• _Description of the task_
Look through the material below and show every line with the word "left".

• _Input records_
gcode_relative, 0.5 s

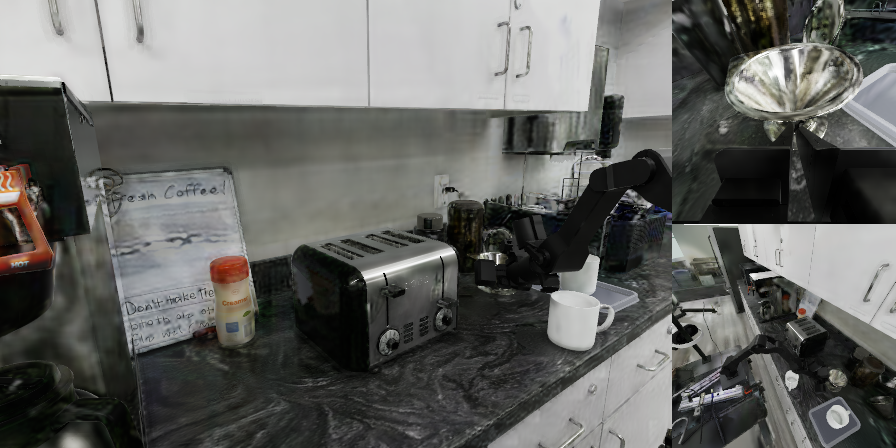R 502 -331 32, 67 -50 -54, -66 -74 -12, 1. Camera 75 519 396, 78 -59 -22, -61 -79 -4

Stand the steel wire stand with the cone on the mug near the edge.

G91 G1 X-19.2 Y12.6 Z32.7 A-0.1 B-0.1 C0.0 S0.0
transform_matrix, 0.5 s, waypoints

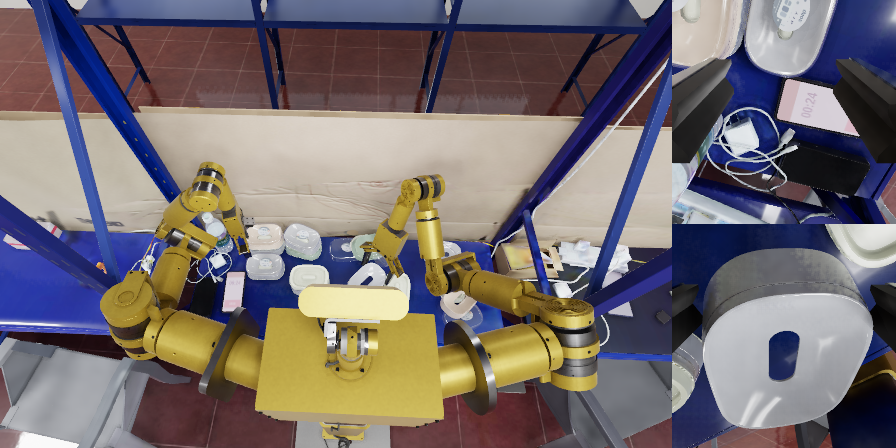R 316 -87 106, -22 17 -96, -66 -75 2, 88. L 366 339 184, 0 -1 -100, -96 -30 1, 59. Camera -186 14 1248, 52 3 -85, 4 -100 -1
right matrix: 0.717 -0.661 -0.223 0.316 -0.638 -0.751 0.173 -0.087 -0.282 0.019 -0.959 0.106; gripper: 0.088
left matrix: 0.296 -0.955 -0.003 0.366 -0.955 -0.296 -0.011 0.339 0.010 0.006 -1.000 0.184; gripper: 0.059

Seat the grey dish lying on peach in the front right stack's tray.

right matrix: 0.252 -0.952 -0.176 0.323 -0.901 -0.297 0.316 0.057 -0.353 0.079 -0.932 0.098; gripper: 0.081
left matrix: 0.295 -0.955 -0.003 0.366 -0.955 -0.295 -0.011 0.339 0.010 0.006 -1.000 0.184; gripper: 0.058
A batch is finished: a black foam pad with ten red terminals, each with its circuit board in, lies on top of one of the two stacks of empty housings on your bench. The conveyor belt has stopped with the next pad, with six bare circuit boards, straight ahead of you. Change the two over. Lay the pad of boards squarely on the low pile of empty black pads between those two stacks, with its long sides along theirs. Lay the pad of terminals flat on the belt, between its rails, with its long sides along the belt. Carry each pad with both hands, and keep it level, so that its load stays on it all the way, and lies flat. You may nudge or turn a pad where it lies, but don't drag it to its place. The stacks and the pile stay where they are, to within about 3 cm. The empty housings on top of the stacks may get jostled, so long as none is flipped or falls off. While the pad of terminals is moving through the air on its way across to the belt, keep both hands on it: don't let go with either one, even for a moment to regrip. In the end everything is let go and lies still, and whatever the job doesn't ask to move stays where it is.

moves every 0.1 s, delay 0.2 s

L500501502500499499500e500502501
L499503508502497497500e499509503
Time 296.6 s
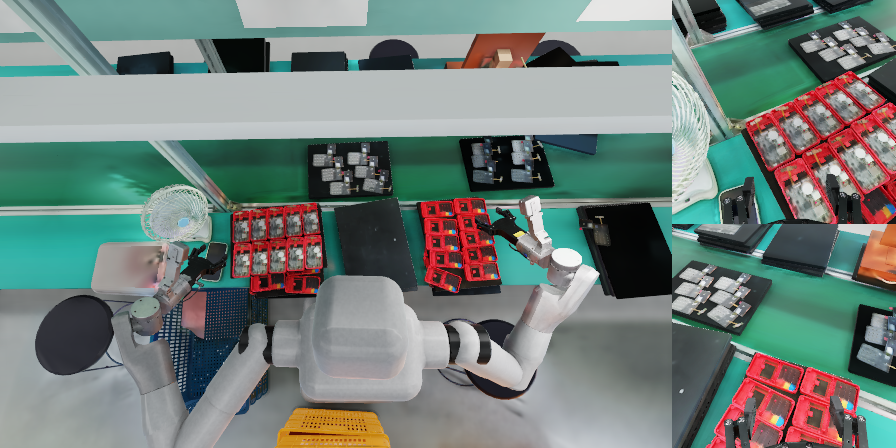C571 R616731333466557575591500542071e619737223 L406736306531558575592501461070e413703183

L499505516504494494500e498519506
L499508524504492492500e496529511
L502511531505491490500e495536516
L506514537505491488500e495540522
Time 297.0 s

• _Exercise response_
left matrix: 0.296 -0.955 -0.003 0.366 -0.955 -0.296 -0.011 0.339 0.010 0.006 -1.000 0.184; gripper: 0.059
left matrix: 0.295 -0.955 -0.003 0.366 -0.955 -0.295 -0.011 0.339 0.010 0.006 -1.000 0.184; gripper: 0.058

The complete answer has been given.